WASHINGTON _ Missouri Rep. William Lacy Clay and members of the Congressional Black Caucus have returned a controversial painting to a Capital complex wall that was removed Friday by a Republican colleague.
Clay also tried to file theft charges against that colleague, Rep. Duncan Hunter, R-Calif., although Capitol Police had not indicated to him Tuesday morning whether they will follow through with Clay's complaint.
In a short address in a tunnel between the Capitol and House office buildings, Clay depicted the debate as part of the culture wars dividing the country.
"This is really not about a student art competition anymore," Clay, a St. Louis Democrat, said after he and a handful of colleagues put it back on a wall amidst 400 other winners of a high school art contest sponsored by members of Congress. "It's about defending the Constitution."
He said this just after passing Hunter in the tunnel where the painting hangs. Hunter and Clay, who are good friends and whose congressional offices are next door to one another, didn't speak to each other as they passed.
Hunter, citing 18-year-old artist David Pulphus's depiction of police as animals, which many have interpreted as pigs, said it was offensive.
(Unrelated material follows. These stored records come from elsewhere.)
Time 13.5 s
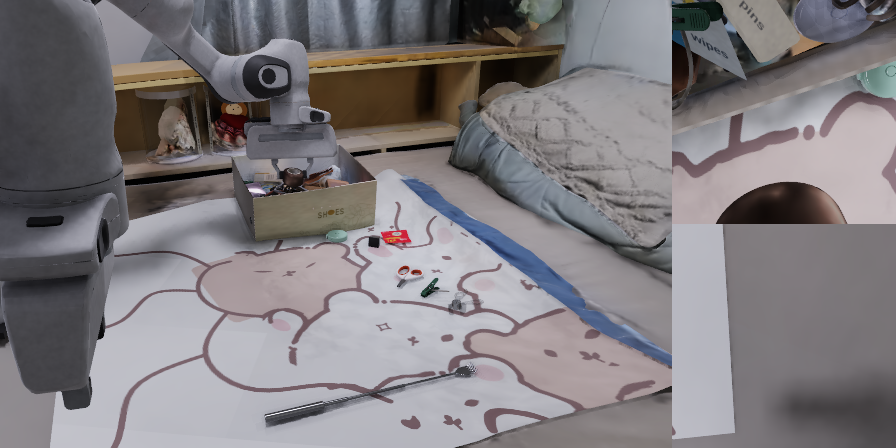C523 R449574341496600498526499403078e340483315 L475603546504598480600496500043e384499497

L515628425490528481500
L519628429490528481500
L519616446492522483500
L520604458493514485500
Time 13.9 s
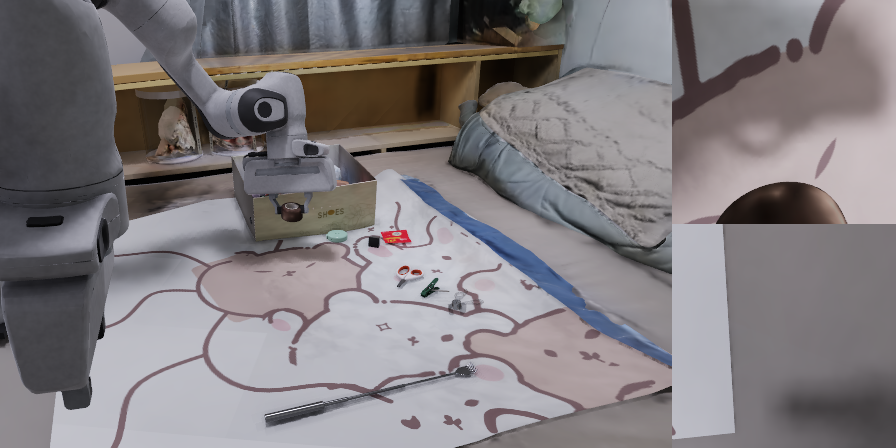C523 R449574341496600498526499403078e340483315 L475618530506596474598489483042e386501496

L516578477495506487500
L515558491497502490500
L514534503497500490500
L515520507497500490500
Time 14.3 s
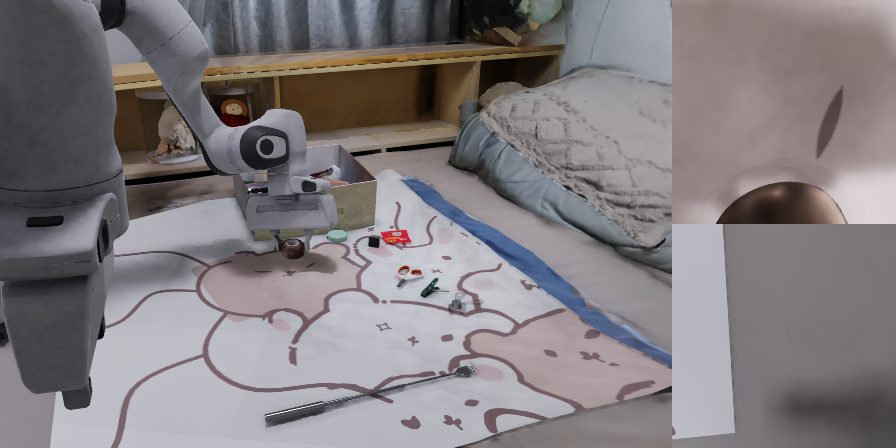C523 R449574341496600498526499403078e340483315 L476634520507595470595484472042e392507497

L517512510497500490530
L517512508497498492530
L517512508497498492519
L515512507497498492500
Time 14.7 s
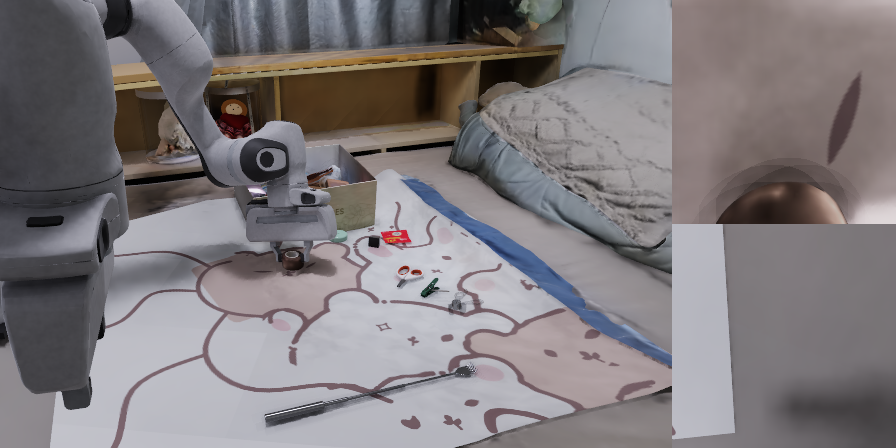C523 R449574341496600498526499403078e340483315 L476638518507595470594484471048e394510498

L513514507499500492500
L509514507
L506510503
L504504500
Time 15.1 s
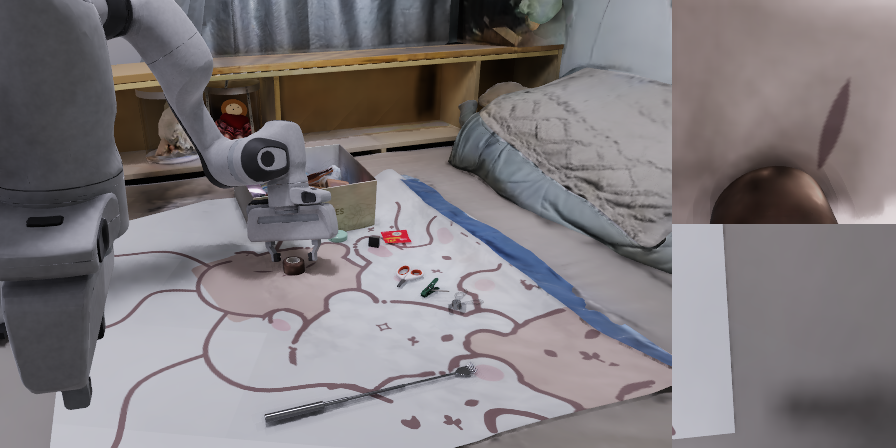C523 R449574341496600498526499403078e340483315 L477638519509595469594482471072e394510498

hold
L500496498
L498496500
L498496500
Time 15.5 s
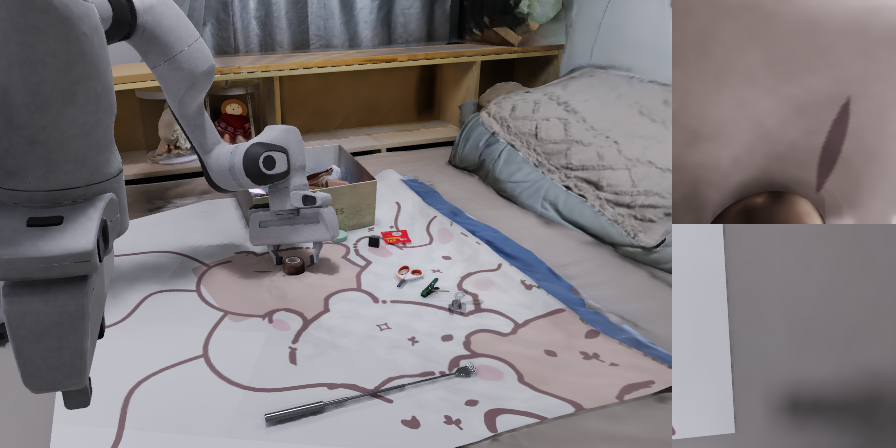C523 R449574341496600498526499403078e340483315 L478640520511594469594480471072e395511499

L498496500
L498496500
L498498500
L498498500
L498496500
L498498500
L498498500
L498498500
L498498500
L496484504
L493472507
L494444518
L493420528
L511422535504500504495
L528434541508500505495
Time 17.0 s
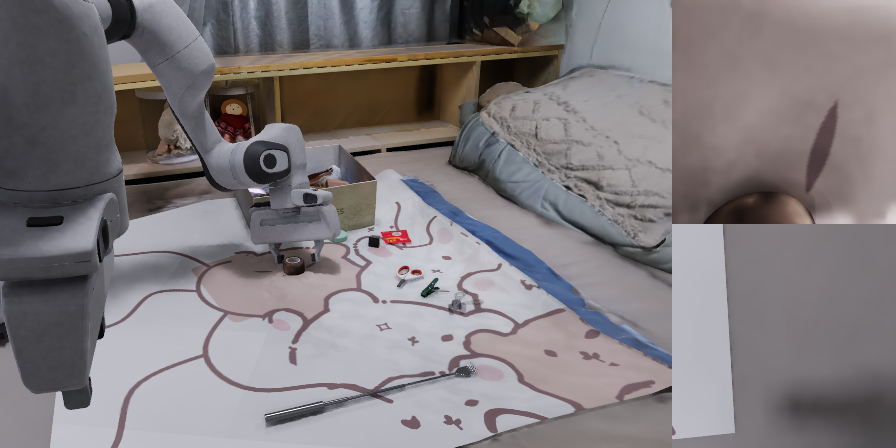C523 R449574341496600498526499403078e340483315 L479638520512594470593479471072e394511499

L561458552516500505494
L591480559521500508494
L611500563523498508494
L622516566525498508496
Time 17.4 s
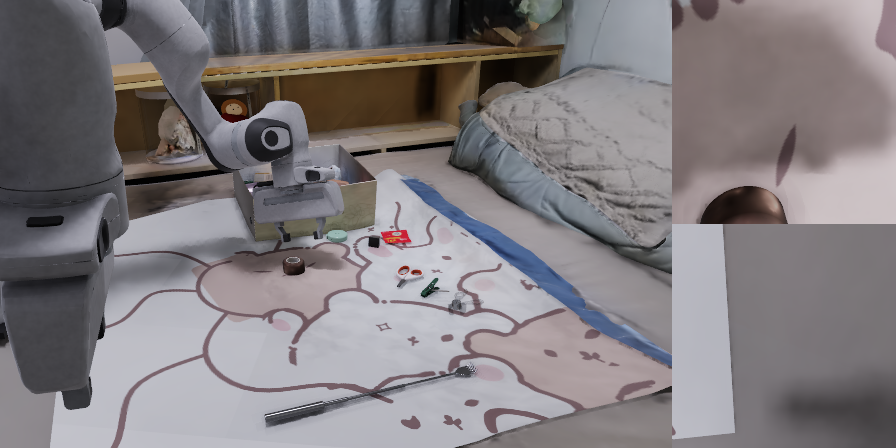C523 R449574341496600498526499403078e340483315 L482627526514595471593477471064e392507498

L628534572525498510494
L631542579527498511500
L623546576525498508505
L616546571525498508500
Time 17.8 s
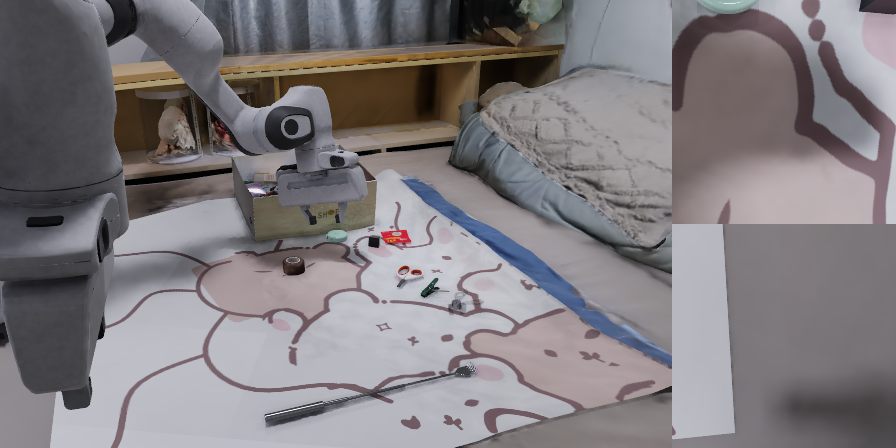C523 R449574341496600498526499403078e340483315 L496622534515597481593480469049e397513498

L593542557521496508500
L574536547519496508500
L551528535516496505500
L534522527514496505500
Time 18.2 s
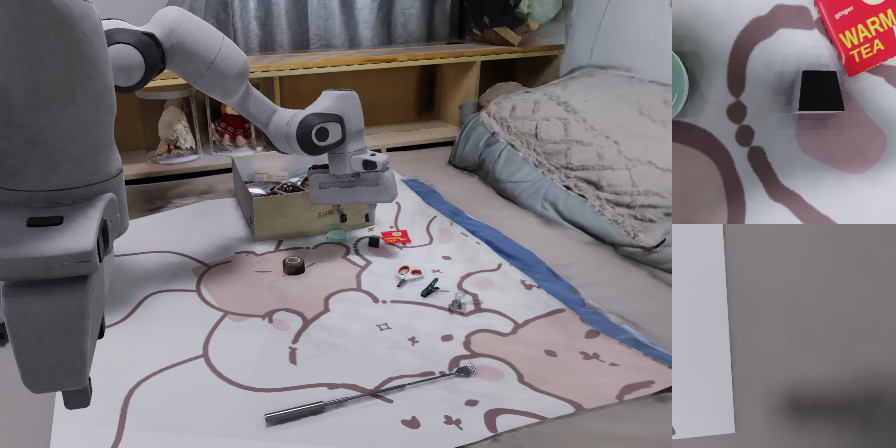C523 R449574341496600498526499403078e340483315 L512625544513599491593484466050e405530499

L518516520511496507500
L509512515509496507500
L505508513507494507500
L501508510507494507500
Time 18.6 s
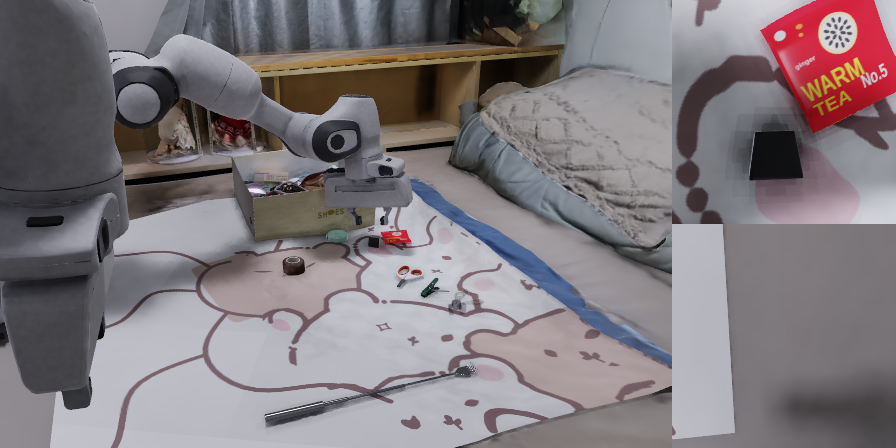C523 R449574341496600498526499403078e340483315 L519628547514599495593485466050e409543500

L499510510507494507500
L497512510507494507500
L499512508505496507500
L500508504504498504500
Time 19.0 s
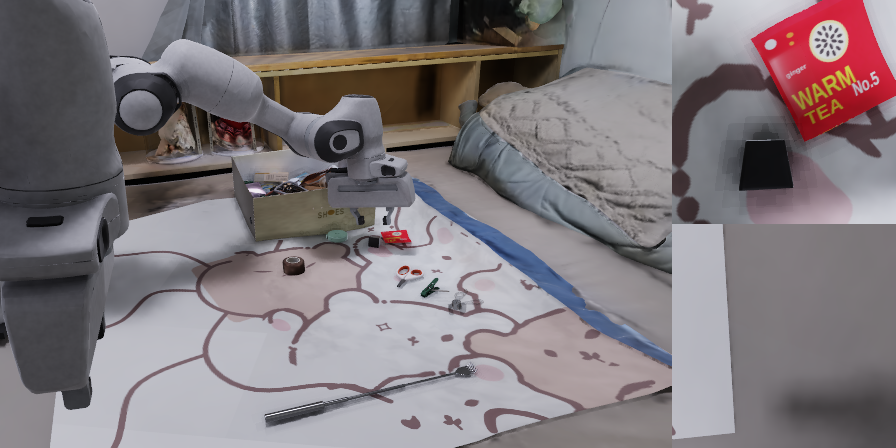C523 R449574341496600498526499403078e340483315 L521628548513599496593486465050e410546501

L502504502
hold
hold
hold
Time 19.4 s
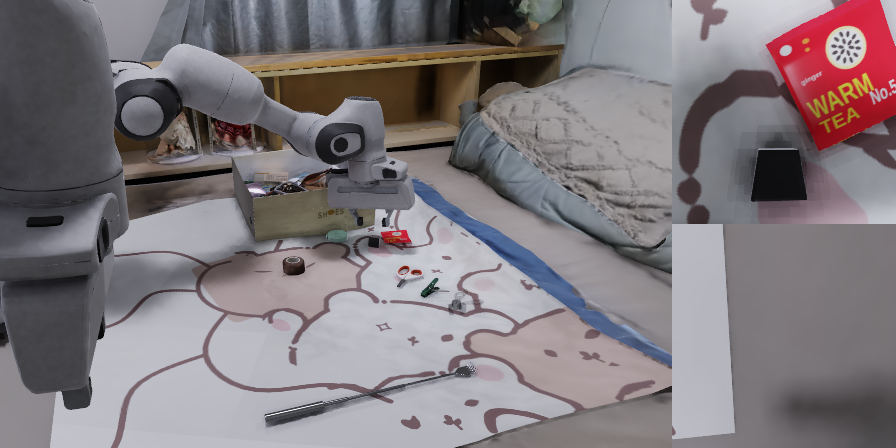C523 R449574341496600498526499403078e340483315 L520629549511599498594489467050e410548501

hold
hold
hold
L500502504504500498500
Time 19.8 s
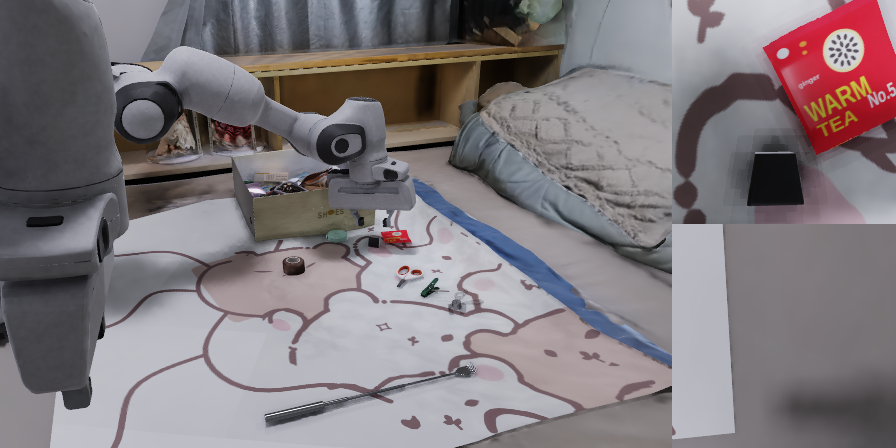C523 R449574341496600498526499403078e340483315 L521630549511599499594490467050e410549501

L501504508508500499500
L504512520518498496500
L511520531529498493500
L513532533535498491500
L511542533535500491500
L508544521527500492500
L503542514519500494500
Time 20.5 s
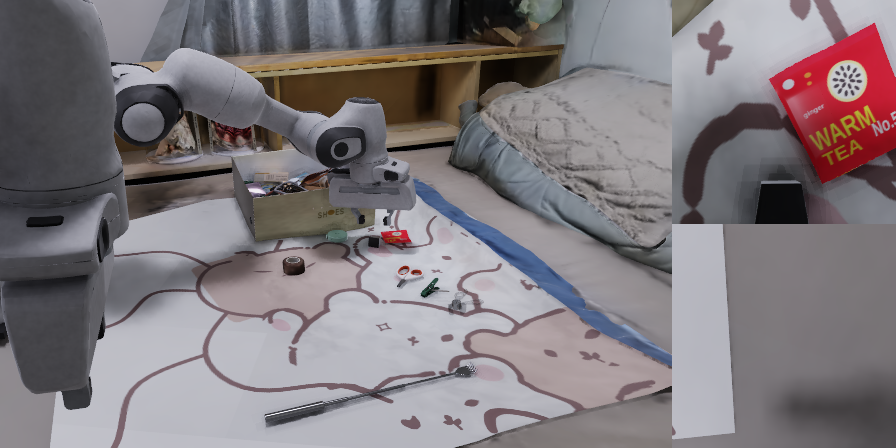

A scrum of about 15 reporters and photographers who had gathered around Hunter shifted to Clay, who led a handful of Congressional Black Caucus members in putting the painting back up where it originally was.
It may not be there for good, however. Congressional Republicans are discussing removing it officially as a violation of congressional rules on the art that prevents the competition from depicting controversial "contemporary" issues.
Clay said he'd defend the painting through that process as a First Amendment expression of an 18-year-old constituent.
"I don't have a disagreement with that," he said of the process. "But there is a procedure to follow. You can't have culture warriors walking around here like they are in charge of something."
Clay told reporters that he had no opinion on the painting, which police groups and others have criticized as depicting police as hog-like animals. Clay said critics should put themselves in Pulphus's place, as a teenaged black male, who had witnessed the highly publicized shootings of young black men throughout his teen years.
Including, "in his own community," the shooting death of black teenager Michael Brown by Ferguson Police Officer Darren Wilson when Pulphus was 16.
Those shootings, Clay said in an interview with the Post-Dispatch, were "animalistic."
While police groups have criticized the painting, Clay received a local police ally over the weekend in St. Louis Police Chief Sam Dotson.
"Police officers are not art critics," Dotson said during a discussion Saturday night at Harris-Stowe State University kicking off Missouri's official events honoring the Rev. Dr. Martin Luther King Jr. He called Clay a "strong supporter" of police and said Clay's desire to hang the painting is in keeping with protecting the First Amendment.
The painting by former Cardinal Ritter High School Senior Pulphus _ now a college student _ has drawn intense scrutiny after critics noticed that it depicted police officers as animals. Some police groups criticized the painting as divisive and not a true depiction of the shooting death of Michael Brown by Ferguson police officer Darren Wilson in 2014.
Hunter removed the painting and left it in Clay's office on Friday, saying it offended him and denigrated police. Hunter told the Post-Dispatch he had gotten "thousands" of calls and social media messages in support, many from police officers or their families.
The painting was on display for six months before critics attacked it, in the middle of hundreds of other paintings by high school art contest winners from around the country. Clay on Tuesday blamed "alt-right" media for stirring up the problem, and fellow Congressional Black Caucus members depicted the controversy as an extension of Republican President-elect Donald Trump's attacks on the media.
Hunter said he was making a statement and would not seek to remove it again if Clay puts it back up. But other Republicans, upset at the depiction of police, hinted they may seek official congressional action to take it down permanently.
Clay would fight that.
"I do not agree or disagree with this painting," Clay said after he helped put it back up. But he noted that statues elsewhere in the Capitol depict slaveholders and avowed racists that offend him, but he hasn't demanded they be removed.
"I will fight to defend this young man's right to express himself because his artwork is true for him and he is entitled to that protection under the law," Clay said, referring to Pulphus.
At the forum in St. Louis Saturday night, Dotson referred to the painting as the "elephant in the room."
"Sam Dotson can have an opinion and may not like the painting, but Sam Dotson the police chief or any police officer cannot have an opinion about it because that young man has a right to have his voice heard and it's our job to make sure his rights are protected," he said.